文本本DS:分配系统通用文本数据基准 (TextBenDS: a generic Textual data Benchmark for Distributed Systems)

Extracting top-k keywords and documents using weighting schemes are popular techniques employed in text mining and machine learning for different analysis and retrieval tasks. The weights are usually computed in the data preprocessing step, as they are costly to update and keep track of all the modifications performed on the dataset. Furthermore, computation errors are introduced when analyzing only subsets of the dataset. Therefore, in a Big Data context, it is crucial to lower the runtime of computing weighting schemes, without hindering the analysis process and the accuracy of the machine learning algorithms. To address this requirement for the task of top-k keywords and documents, it is customary to design benchmarks that compare weighting schemes within various configurations of distributed frameworks and database management systems. Thus, we propose a generic document-oriented benchmark for storing textual data and constructing weighting schemes (TextBenDS). Our benchmark offers a generic data model designed with a multidimensional approach for storing text documents. We also propose using aggregation queries with various complexities and selectivities for constructing term weighting schemes, that are utilized in extracting top-k keywords and documents. We evaluate the computing performance of the queries on several distributed environments set within the Apache Hadoop ecosystem. Our experimental results provide interesting insights. As an example, MongoDB proves to have the best overall performance, while Spark's execution time remains almost the same, regardless of the weighting schemes.

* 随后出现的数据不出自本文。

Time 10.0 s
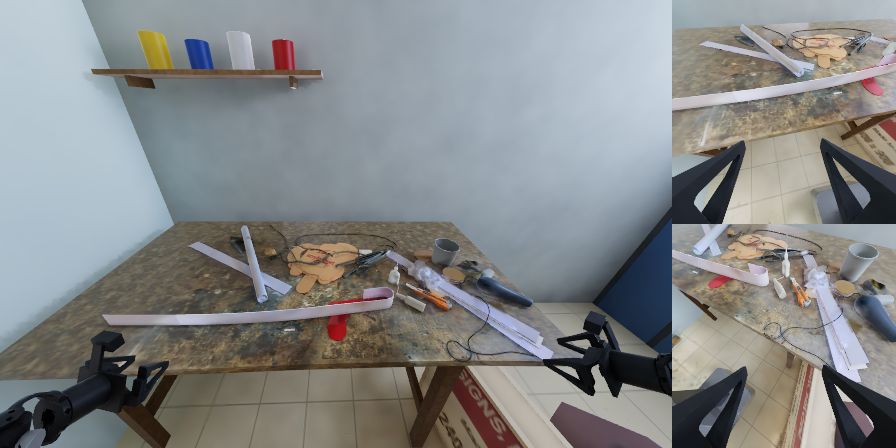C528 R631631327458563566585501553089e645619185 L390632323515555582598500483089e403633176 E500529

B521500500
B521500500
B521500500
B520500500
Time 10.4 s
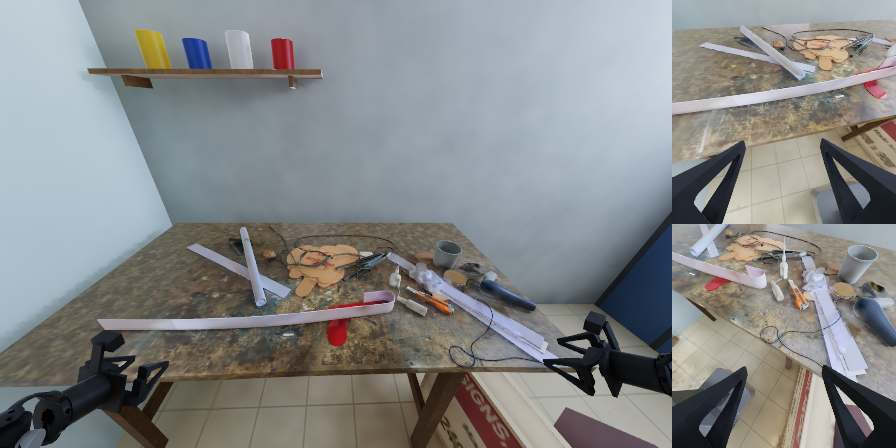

翻译：使用加权办法提取顶端关键字和文件是用于文字挖掘和机器学习的不同分析和检索任务的流行技术。加权通常在数据处理前步骤中计算,因为更新和跟踪数据集上的所有修改费用高昂。此外,在分析数据集的子集时,会引入计算错误。因此,在大数据环境下,必须降低计算加权办法的运行时间,同时不妨碍分析过程和机器学习算法的准确性。为了满足对顶端关键字和文件任务的要求,通常设计基准,比较分布式框架和数据库管理系统各种配置中的加权办法。因此,我们提议一个通用文件导向基准,用于储存文本数据和构建加权办法(Text BenDS)。我们的基准提供了一个通用数据模型,设计了储存文本文件的多层面方法。我们还提议使用具有各种复杂性和选择性的汇总查询方法来构建术语加权办法,用于提取顶端关键字和文件。我们评估计算加权办法的计算性能,不论分布在分布式框架和数据库管理系统的各种配置中的加权办法如何。因此,我们提出了一个通用的文件导向了储存文本数据和构建加权办法的总体业绩,同时验证了我们的一些生态系统环境。